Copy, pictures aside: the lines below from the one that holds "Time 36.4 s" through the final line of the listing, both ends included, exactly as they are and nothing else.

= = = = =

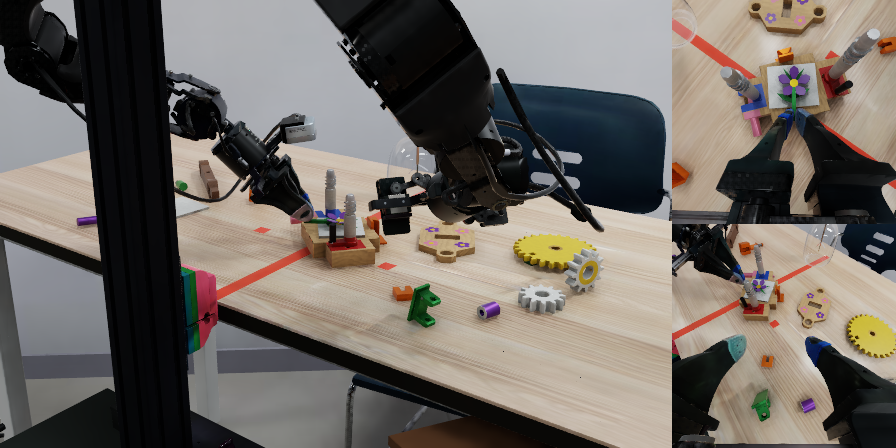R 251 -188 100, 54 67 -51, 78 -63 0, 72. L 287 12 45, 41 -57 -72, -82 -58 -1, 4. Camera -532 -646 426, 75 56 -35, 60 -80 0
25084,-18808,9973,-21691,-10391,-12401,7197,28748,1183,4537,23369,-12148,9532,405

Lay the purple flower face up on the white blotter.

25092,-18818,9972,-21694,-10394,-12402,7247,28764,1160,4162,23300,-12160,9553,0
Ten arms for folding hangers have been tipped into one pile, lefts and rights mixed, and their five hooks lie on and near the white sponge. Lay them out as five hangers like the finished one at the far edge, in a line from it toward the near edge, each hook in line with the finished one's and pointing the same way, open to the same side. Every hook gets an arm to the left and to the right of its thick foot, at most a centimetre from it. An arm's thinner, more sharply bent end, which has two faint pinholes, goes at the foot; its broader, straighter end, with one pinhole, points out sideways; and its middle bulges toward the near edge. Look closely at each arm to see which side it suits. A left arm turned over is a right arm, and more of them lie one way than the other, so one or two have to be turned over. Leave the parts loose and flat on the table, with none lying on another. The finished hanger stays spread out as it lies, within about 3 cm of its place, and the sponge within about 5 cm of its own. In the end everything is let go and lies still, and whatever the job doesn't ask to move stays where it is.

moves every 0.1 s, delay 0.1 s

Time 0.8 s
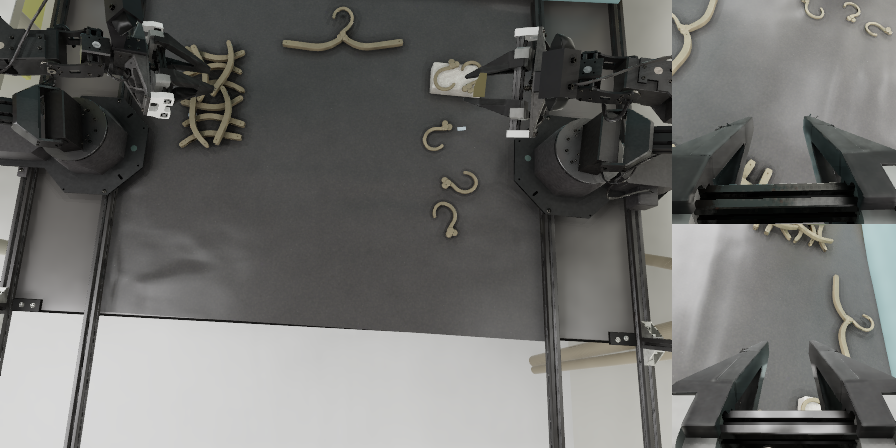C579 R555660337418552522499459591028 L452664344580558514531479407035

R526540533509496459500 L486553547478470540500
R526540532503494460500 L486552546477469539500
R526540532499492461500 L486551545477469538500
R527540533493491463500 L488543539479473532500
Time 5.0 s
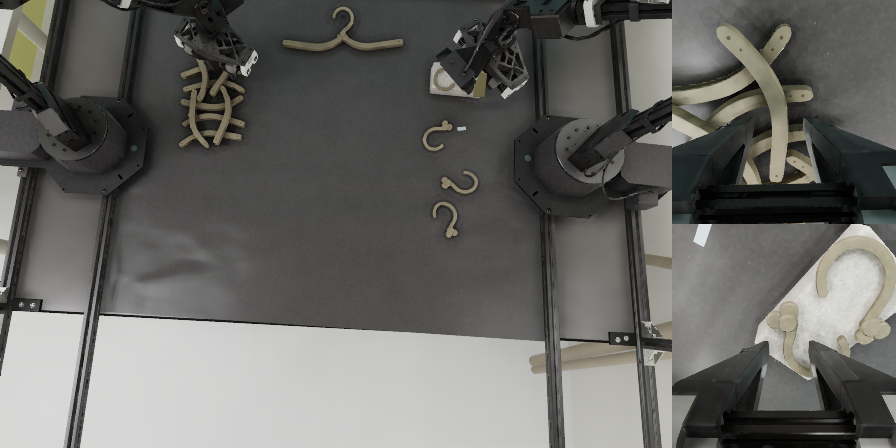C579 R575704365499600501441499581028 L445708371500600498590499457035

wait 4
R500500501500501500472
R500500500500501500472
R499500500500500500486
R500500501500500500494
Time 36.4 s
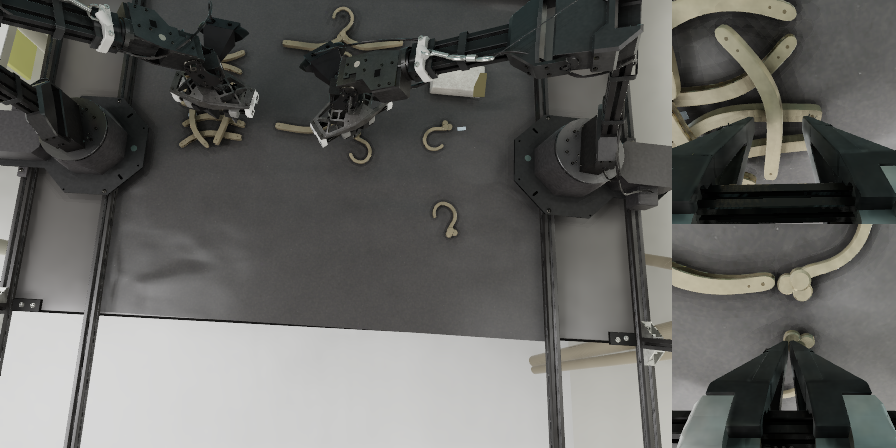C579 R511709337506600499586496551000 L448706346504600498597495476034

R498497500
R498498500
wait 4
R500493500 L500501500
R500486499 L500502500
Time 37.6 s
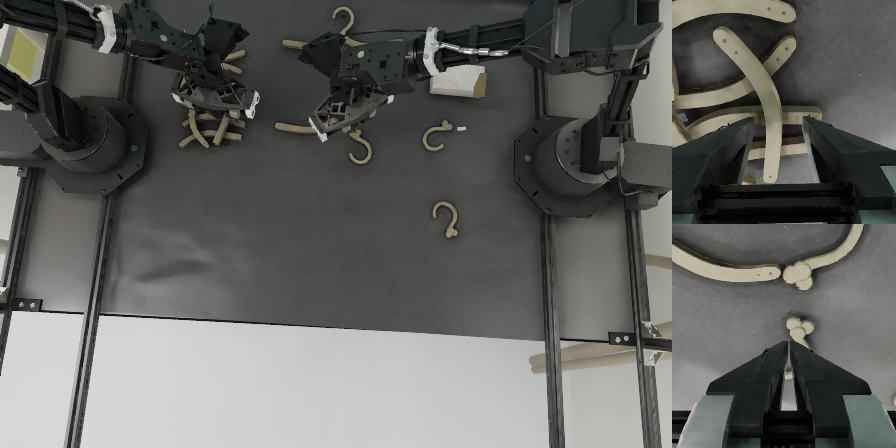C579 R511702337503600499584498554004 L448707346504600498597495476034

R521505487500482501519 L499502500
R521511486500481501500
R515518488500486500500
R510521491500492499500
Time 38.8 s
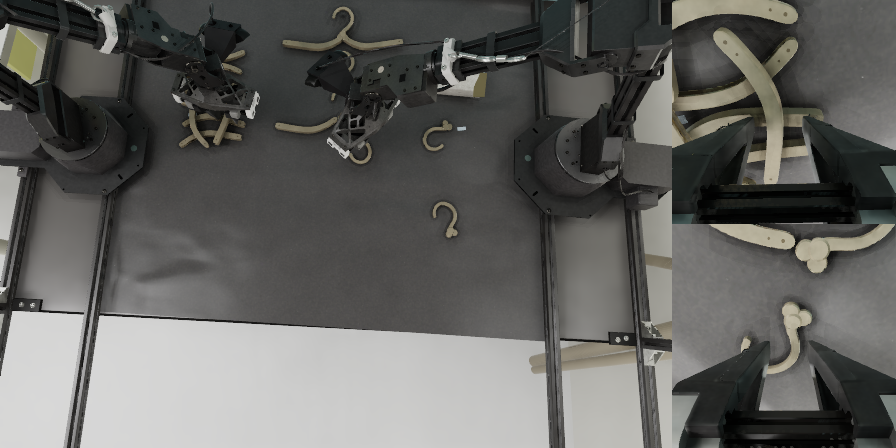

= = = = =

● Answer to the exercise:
Time 36.4 s
C579 R511709337506600499586496551000 L448706346504600498597495476034

R498497500
R498498500
wait 4
R500493500 L500501500
R500486499 L500502500
Time 37.6 s
C579 R511702337503600499584498554004 L448707346504600498597495476034

R521505487500482501519 L499502500
R521511486500481501500
R515518488500486500500
R510521491500492499500
Time 38.8 s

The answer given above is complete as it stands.